Distribuzione della ricchezza nel mondo
In altre parole istituzioni politiche inclusive significa democrazia rappresentativa, mentre istituzioni economiche inclusive significa un mercato tendenzialmente libero, dove per chiunque sia possibile aprire un’impresa o comunque esercitare il suo talento nella direzione che preferisce. I nemici delle istituzioni economiche pluraliste sono i monopoli, le corporazioni, le barriere all’ingresso nelle varie professioni e così via. Per essere inclusive, le istituzioni economiche devono quindi garantire il rispetto della proprietà privata, un sistema giuridico imparziale e una quantità di servizi che offra a tutti uguali opportunità di accesso al sistema di scambi e contrattazioni e la possibilità di scegliere liberamente un'occupazione.
I sistemi politici politici di tipo estrattivo, al contrario, concentrano il potere nelle mani di una cerchia ristretta e non pongono limiti all'esercizio del potere stesso.
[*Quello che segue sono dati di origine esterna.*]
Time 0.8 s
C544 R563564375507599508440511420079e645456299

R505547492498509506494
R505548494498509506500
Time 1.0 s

Le istituzioni economiche sono forgiate da questa élite per estrarre risorse dal resto della società, generando in tale modo un circolo vizioso: le istituzioni politiche consentono all'élite al potere di plasmare le istituzioni economiche con pochi limiti e quasi senza opposizione, e allo stesso tempo di determinare l'evoluzione futura del sistema politico-istituzionale.
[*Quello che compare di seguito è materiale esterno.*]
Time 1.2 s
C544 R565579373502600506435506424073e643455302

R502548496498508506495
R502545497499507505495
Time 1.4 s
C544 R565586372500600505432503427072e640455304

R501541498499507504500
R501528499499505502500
In conclusione, la tesi sostenuta dai due studiosi americani è che non può esserci una crescita economica duratura e stabile senza democrazia e libero mercato. Una teoria costruita ad hoc per ottenere il plauso del pubblico occidentale?
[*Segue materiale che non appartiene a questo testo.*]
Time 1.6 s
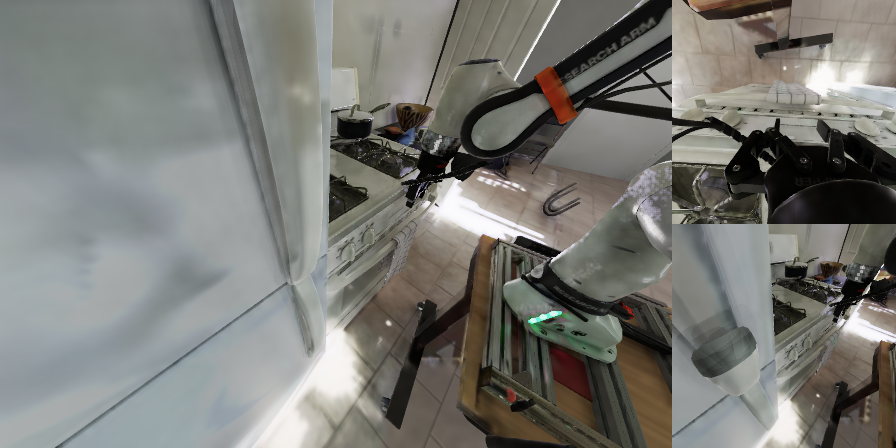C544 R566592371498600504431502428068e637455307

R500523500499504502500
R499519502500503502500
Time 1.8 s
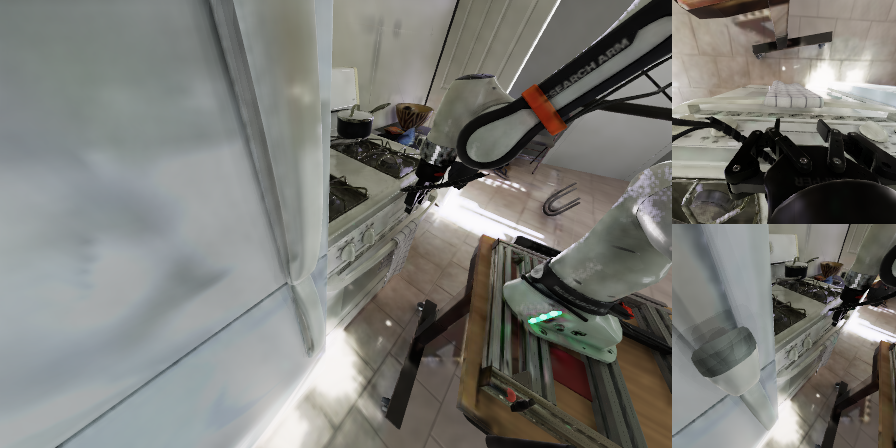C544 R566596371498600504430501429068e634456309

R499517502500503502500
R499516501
Di sicuro siamo di fronte ad una tesi forte che farà molto discutere, perché bisogna sempre tenere presente che la storia non procede linearmente, ma è caotica, nel senso sistemico del termine, quindi non spiegabile con uno o due fattori.
Il libro è scorrevole e si legge bene, anche se è un po' prolisso. Il concetto espresso è chiaramente con molti gli esempi riportati a sostegno della tesi ma pecca, a mio avviso, di eccessiva ripetitività. L'ho trovato, in ogni caso, un libro interessante che spiega in maniera accessibile a tutti perché alcuni Stai "funzionano" e altri no.


Indicazioni terapeutiche: per chi non si è ancora reso conto di esser nato nella metà fortunata del mondo.

Effetti collaterali: Le istituzioni economiche inclusive creano mercati inclusivi che garantiscono a tutti gli individui la libertà di seguire le proprie aspirazioni e di realizzarle concretamente. Di fatto, aprono la strada ad altri due fondamentali fattori della prosperità: la tecnologia e l'istruzione. Una forte e prolungata crescita economica è quasi sempre accompagnata da innovazioni tecnologiche che permettono al fattore lavoro, gli individui, di diventare più produttivo. Alla dimensione tecnologica sono intimamente legati l'istruzione, l'abilità e le competenze professionali, il know-how, acquisite attraverso l'istruzione o il lavoro stesso. La scarsa qualità dei sistemi scolastici nei paesi poveri è causata da istituzioni politiche che non finanziano e sostengono le scuole. Il basso grado d'istruzione si traduce nello spreco di possibili talenti: È. plausibile che nei paesi poveri ci siano molti potenziali Steve Jobs, Bill Gates, Jeff Bezos, che lavorano come contadini o arruolati forzatamente nell'esercito.